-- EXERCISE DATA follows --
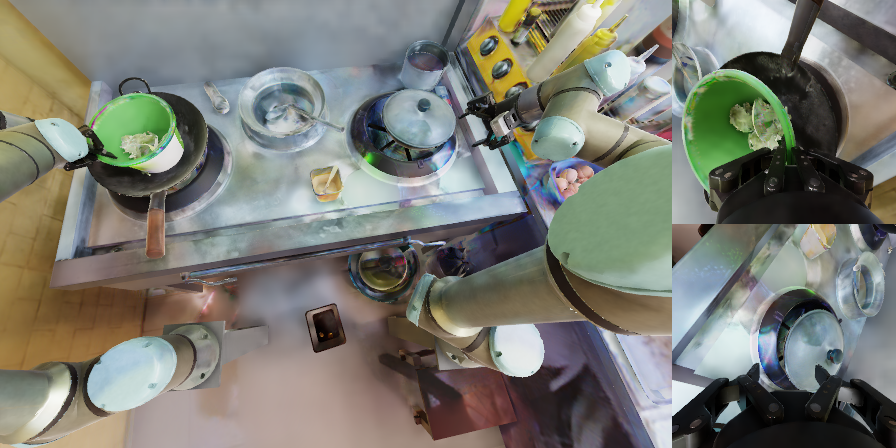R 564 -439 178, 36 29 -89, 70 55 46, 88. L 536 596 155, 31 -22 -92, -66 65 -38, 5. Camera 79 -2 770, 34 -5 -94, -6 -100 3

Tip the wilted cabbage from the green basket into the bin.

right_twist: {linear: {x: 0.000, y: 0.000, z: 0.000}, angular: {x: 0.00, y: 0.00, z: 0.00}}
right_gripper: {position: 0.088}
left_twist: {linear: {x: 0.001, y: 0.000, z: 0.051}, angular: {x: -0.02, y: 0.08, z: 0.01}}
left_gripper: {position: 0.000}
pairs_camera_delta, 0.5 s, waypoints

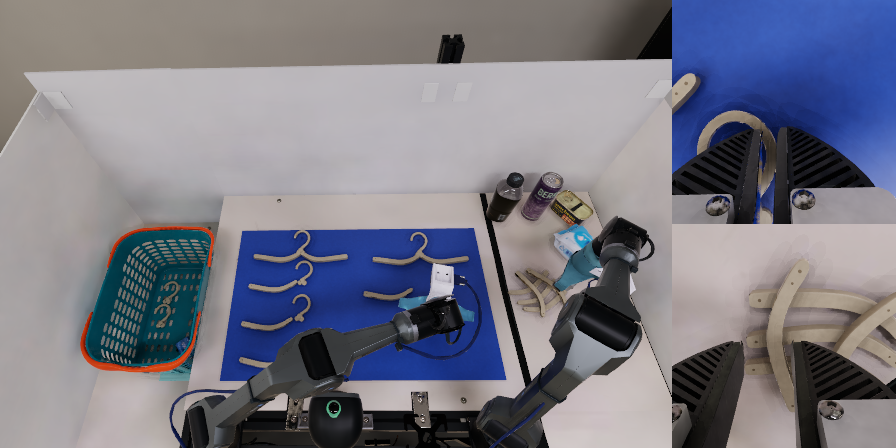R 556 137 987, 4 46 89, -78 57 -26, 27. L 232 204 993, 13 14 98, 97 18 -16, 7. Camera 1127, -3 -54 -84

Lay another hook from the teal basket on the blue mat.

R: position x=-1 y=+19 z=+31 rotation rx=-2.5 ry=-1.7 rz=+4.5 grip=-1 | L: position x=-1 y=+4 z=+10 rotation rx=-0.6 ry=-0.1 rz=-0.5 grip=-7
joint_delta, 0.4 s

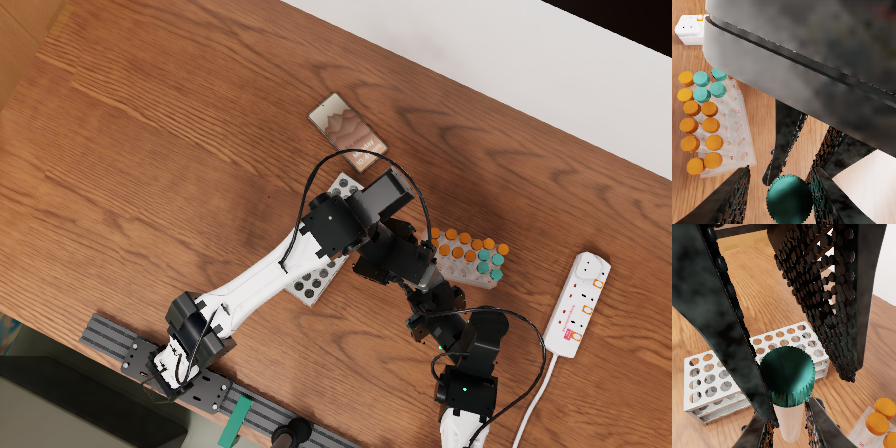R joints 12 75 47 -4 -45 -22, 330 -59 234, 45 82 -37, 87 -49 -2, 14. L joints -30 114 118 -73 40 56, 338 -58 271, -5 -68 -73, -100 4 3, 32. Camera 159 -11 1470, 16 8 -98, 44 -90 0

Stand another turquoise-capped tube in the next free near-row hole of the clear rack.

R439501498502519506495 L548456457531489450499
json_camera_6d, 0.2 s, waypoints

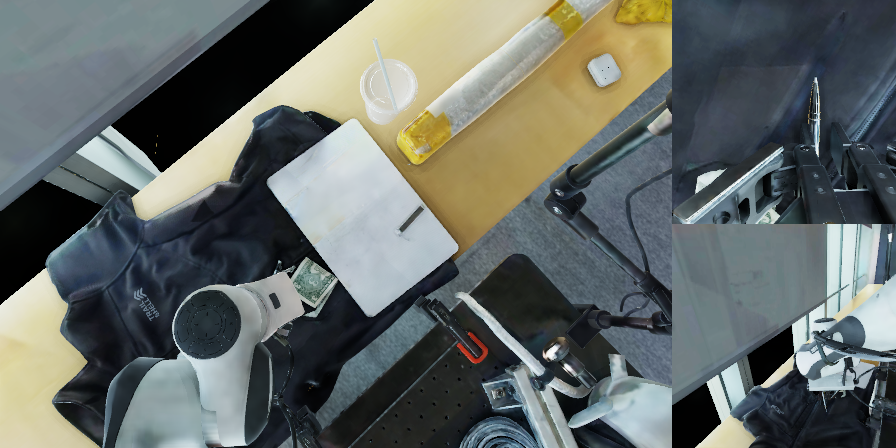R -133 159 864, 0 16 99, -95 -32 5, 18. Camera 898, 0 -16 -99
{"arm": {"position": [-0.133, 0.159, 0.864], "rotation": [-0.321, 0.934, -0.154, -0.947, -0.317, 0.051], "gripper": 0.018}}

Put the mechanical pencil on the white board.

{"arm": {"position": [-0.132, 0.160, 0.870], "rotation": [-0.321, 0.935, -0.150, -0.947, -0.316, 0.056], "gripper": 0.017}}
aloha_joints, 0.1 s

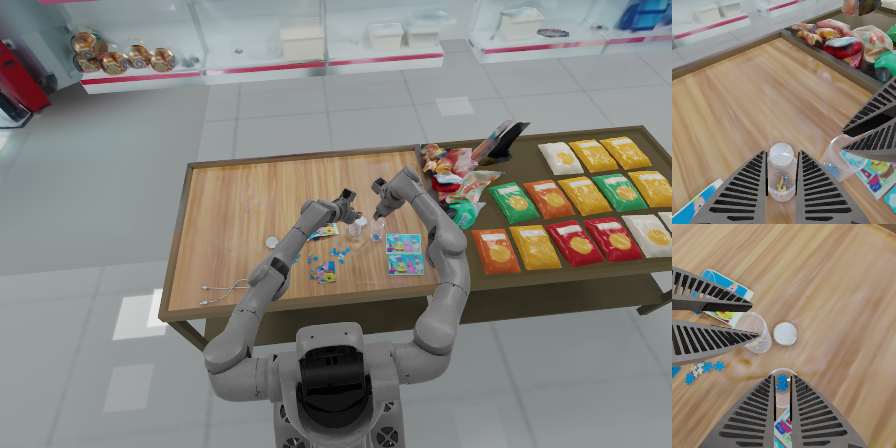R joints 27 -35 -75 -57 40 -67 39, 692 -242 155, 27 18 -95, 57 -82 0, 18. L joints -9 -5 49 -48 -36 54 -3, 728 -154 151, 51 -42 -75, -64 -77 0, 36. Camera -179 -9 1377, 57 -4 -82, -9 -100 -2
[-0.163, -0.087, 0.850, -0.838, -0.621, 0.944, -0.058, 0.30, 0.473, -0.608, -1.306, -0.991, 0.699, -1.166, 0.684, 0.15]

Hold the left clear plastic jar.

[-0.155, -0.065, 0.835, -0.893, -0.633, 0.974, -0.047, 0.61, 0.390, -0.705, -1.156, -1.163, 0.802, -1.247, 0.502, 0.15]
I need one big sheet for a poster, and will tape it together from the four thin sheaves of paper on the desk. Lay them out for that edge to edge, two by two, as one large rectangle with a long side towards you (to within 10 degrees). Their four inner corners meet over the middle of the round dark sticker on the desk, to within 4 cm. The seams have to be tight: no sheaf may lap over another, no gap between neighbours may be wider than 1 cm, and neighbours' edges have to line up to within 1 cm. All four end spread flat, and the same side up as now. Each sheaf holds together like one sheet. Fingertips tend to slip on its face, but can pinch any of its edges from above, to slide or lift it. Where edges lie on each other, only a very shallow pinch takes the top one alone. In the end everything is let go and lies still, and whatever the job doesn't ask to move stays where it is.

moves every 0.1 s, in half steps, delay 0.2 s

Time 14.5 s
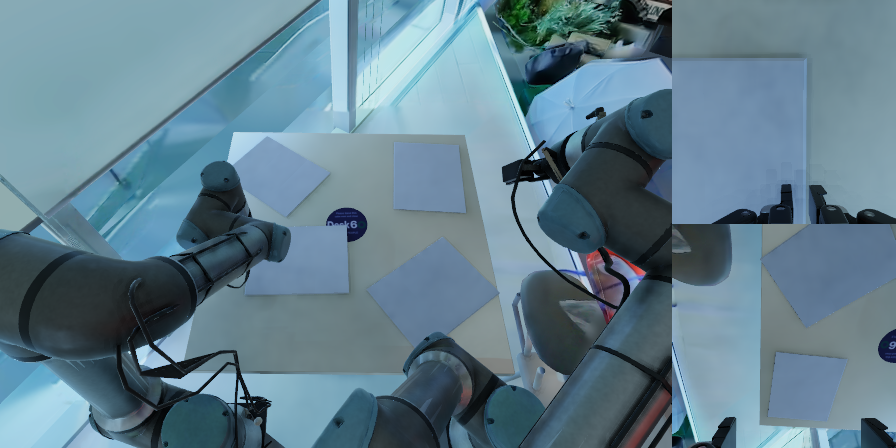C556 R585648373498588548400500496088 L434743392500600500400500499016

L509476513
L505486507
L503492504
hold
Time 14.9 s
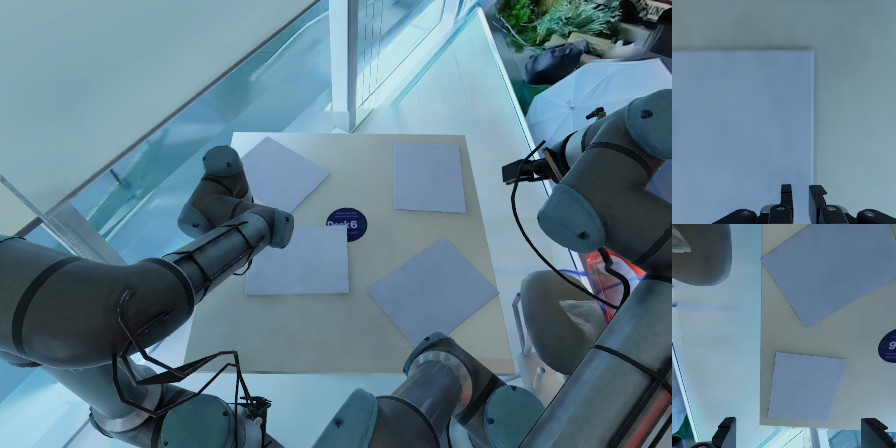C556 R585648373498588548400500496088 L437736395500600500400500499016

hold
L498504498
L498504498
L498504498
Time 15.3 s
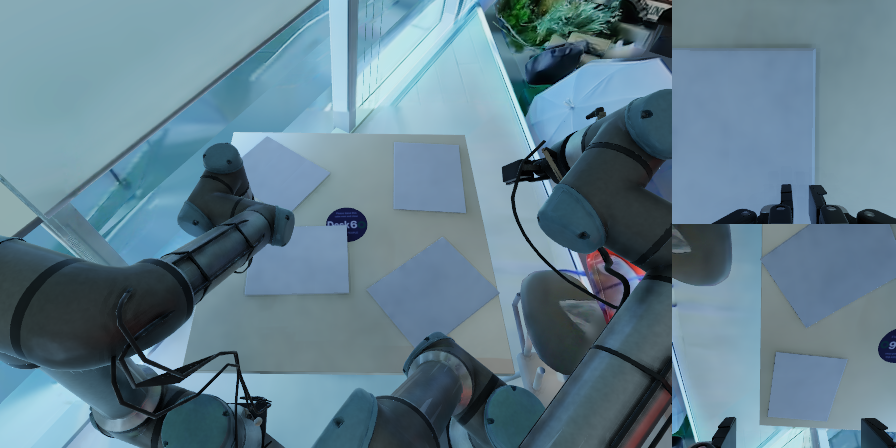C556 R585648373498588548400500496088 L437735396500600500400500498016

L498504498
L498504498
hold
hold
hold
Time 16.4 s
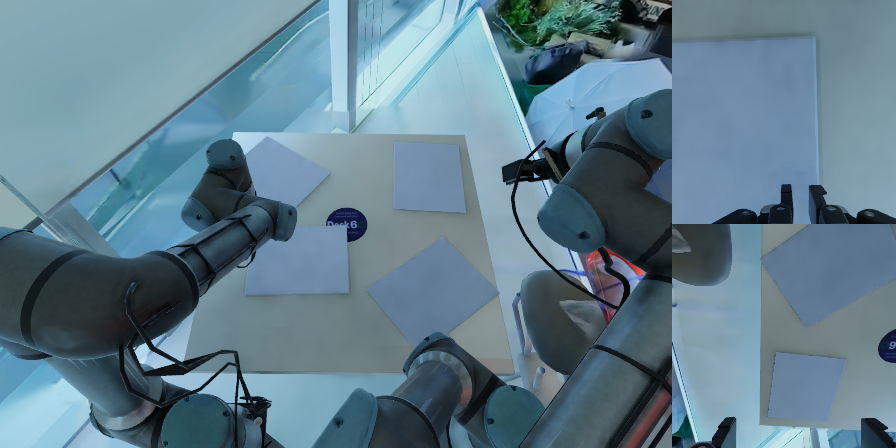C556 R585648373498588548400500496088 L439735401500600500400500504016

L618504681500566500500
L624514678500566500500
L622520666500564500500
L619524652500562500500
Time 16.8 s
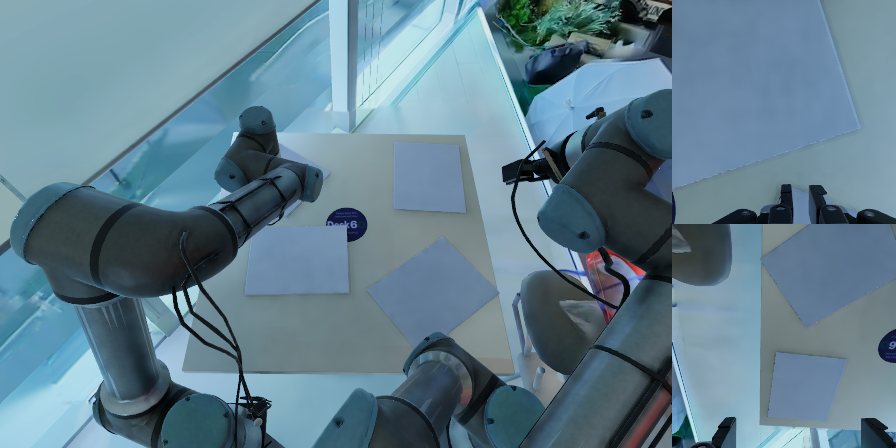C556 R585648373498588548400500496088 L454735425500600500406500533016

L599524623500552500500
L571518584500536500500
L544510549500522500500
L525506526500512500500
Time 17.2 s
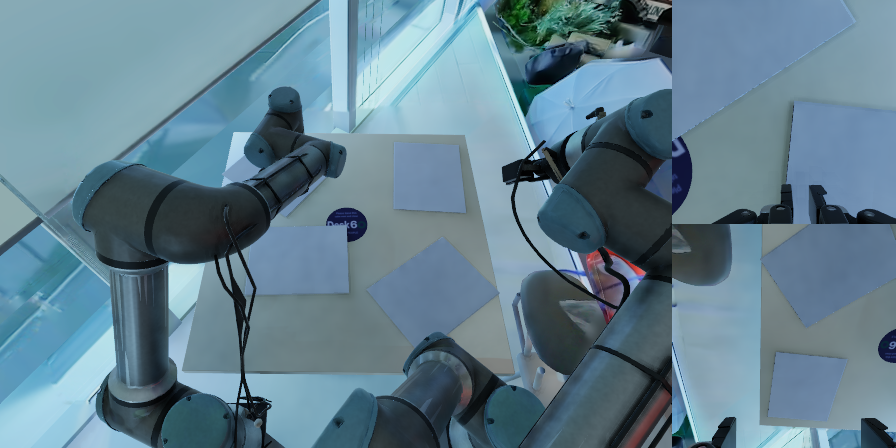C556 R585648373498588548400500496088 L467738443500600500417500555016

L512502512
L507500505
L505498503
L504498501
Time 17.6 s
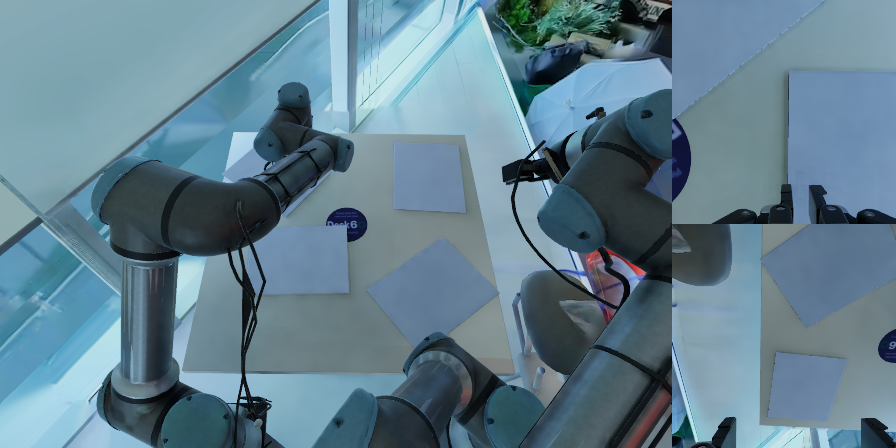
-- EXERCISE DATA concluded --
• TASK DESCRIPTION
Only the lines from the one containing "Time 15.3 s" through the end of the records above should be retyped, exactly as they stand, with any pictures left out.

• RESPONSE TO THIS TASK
Time 15.3 s
C556 R585648373498588548400500496088 L437735396500600500400500498016

L498504498
L498504498
hold
hold
hold
Time 16.4 s
C556 R585648373498588548400500496088 L439735401500600500400500504016

L618504681500566500500
L624514678500566500500
L622520666500564500500
L619524652500562500500
Time 16.8 s
C556 R585648373498588548400500496088 L454735425500600500406500533016

L599524623500552500500
L571518584500536500500
L544510549500522500500
L525506526500512500500
Time 17.2 s
C556 R585648373498588548400500496088 L467738443500600500417500555016

L512502512
L507500505
L505498503
L504498501
Time 17.6 s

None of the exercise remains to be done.